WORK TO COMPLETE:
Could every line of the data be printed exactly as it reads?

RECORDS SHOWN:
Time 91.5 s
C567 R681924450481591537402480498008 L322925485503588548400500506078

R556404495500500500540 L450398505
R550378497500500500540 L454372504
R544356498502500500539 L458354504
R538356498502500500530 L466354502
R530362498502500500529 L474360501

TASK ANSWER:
Time 91.5 s
C567 R681924450481591537402480498008 L322925485503588548400500506078

R556404495500500500540 L450398505
R550378497500500500540 L454372504
R544356498502500500539 L458354504
R538356498502500500530 L466354502
R530362498502500500529 L474360501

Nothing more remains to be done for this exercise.